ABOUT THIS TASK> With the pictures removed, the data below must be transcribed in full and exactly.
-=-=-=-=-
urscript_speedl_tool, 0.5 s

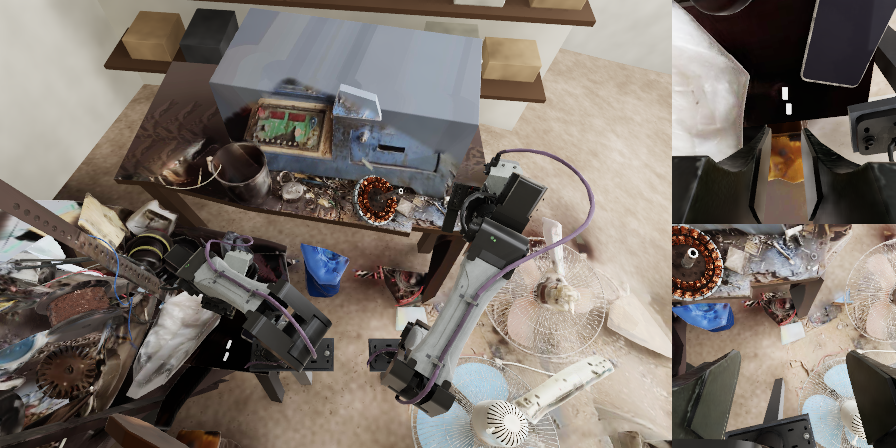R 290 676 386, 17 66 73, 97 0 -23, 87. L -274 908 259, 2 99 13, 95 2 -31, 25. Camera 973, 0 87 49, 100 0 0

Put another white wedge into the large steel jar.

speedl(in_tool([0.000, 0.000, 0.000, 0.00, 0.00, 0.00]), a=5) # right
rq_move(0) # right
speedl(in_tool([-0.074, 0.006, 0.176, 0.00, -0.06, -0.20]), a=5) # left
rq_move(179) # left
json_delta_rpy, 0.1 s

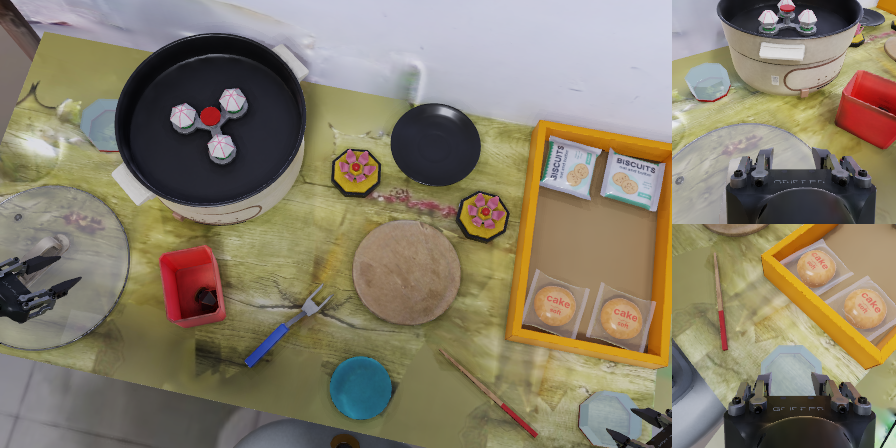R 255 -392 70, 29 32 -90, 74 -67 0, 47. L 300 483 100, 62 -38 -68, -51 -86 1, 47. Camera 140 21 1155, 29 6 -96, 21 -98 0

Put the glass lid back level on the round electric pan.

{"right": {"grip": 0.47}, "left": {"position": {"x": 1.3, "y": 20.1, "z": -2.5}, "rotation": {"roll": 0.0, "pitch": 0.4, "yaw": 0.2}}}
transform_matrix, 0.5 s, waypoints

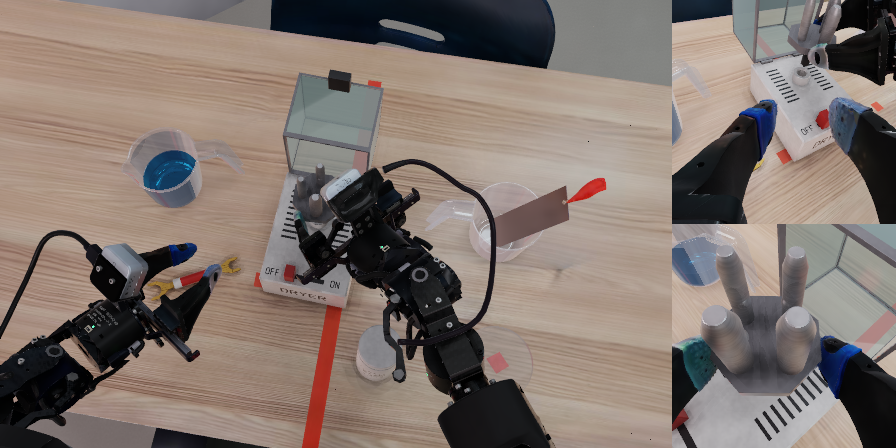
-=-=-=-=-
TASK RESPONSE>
urscript_speedl_tool, 0.5 s

R 290 676 386, 17 66 73, 97 0 -23, 87. L -274 908 259, 2 99 13, 95 2 -31, 25. Camera 973, 0 87 49, 100 0 0

Put another white wedge into the large steel jar.

speedl(in_tool([0.000, 0.000, 0.000, 0.00, 0.00, 0.00]), a=5) # right
rq_move(0) # right
speedl(in_tool([-0.074, 0.006, 0.176, 0.00, -0.06, -0.20]), a=5) # left
rq_move(179) # left
json_delta_rpy, 0.1 s

R 255 -392 70, 29 32 -90, 74 -67 0, 47. L 300 483 100, 62 -38 -68, -51 -86 1, 47. Camera 140 21 1155, 29 6 -96, 21 -98 0

Put the glass lid back level on the round electric pan.

{"right": {"grip": 0.47}, "left": {"position": {"x": 1.3, "y": 20.1, "z": -2.5}, "rotation": {"roll": 0.0, "pitch": 0.4, "yaw": 0.2}}}
transform_matrix, 0.5 s, waypoints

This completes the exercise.